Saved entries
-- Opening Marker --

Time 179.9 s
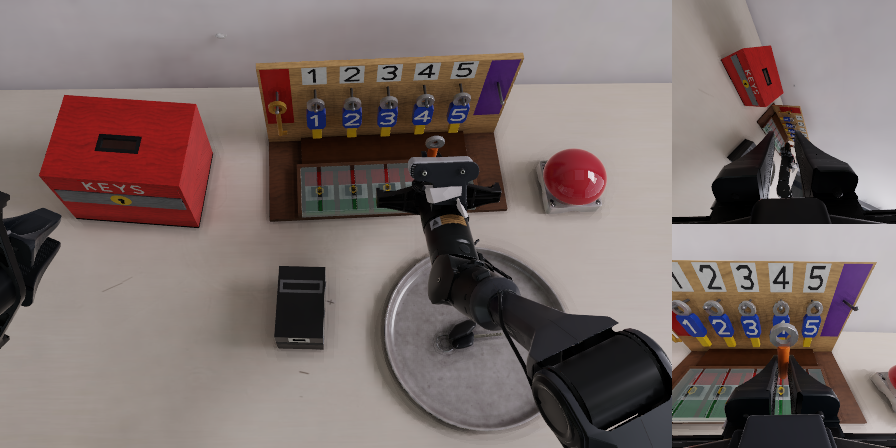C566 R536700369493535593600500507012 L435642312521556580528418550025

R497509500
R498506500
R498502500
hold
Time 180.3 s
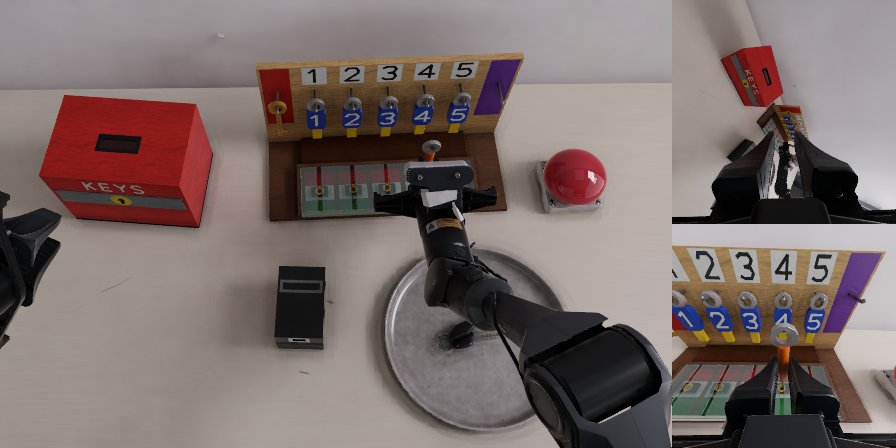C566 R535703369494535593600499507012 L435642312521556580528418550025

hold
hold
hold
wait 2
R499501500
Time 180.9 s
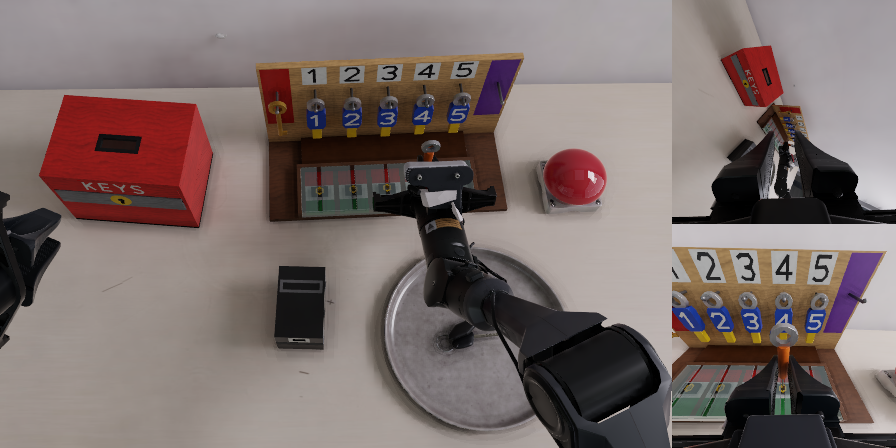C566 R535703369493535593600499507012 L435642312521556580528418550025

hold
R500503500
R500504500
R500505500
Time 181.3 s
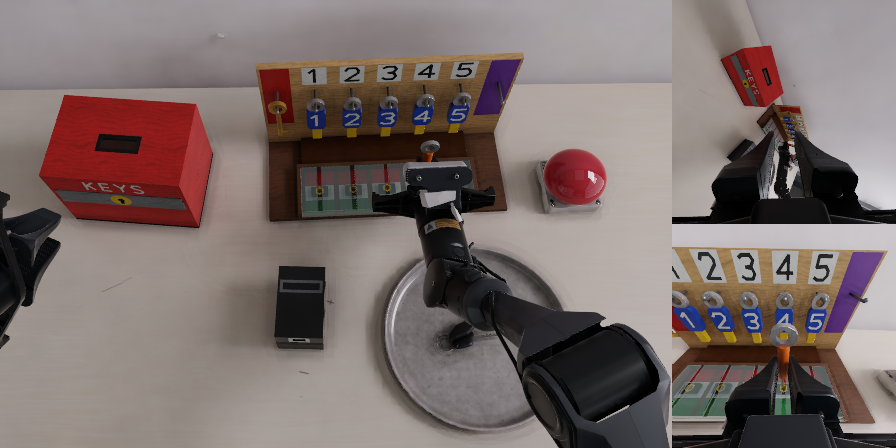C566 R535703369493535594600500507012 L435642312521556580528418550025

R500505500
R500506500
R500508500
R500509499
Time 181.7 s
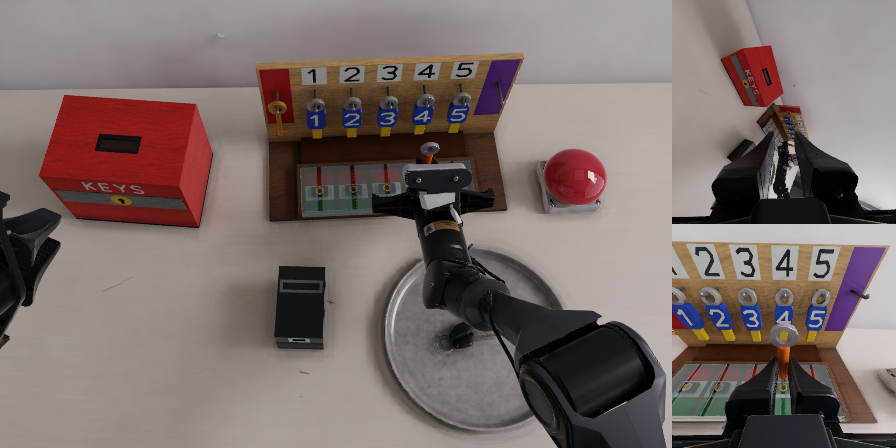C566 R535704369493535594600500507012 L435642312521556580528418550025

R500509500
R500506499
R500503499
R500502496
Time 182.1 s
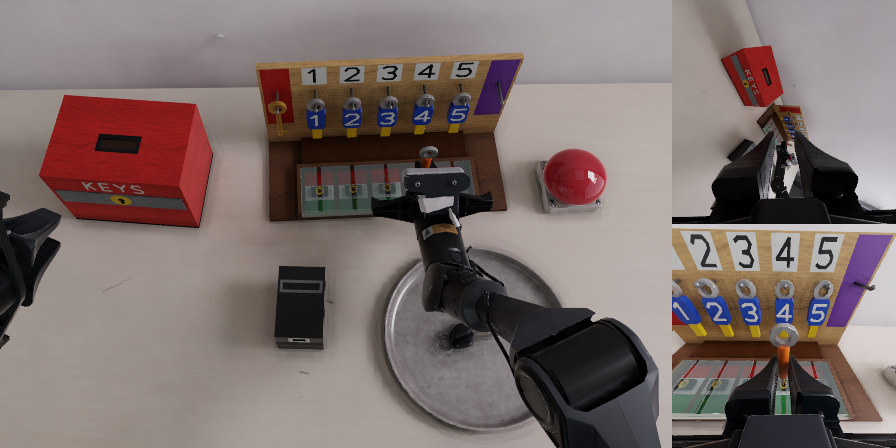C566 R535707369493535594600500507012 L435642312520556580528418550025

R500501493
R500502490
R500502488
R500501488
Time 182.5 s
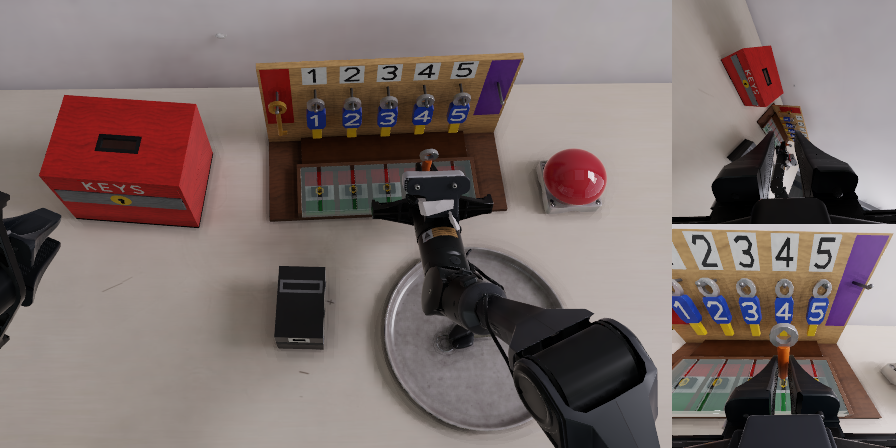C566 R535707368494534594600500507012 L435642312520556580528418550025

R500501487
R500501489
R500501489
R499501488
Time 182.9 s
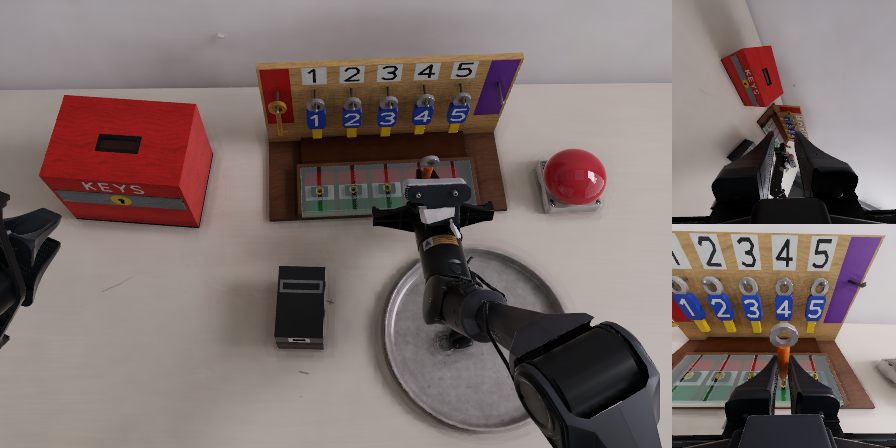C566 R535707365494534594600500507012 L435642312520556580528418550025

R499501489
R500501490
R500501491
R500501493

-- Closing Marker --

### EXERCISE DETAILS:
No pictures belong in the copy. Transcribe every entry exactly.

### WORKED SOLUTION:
Time 179.9 s
C566 R536700369493535593600500507012 L435642312521556580528418550025

R497509500
R498506500
R498502500
hold
Time 180.3 s
C566 R535703369494535593600499507012 L435642312521556580528418550025

hold
hold
hold
wait 2
R499501500
Time 180.9 s
C566 R535703369493535593600499507012 L435642312521556580528418550025

hold
R500503500
R500504500
R500505500
Time 181.3 s
C566 R535703369493535594600500507012 L435642312521556580528418550025

R500505500
R500506500
R500508500
R500509499
Time 181.7 s
C566 R535704369493535594600500507012 L435642312521556580528418550025

R500509500
R500506499
R500503499
R500502496
Time 182.1 s
C566 R535707369493535594600500507012 L435642312520556580528418550025

R500501493
R500502490
R500502488
R500501488
Time 182.5 s
C566 R535707368494534594600500507012 L435642312520556580528418550025

R500501487
R500501489
R500501489
R499501488
Time 182.9 s
C566 R535707365494534594600500507012 L435642312520556580528418550025

R499501489
R500501490
R500501491
R500501493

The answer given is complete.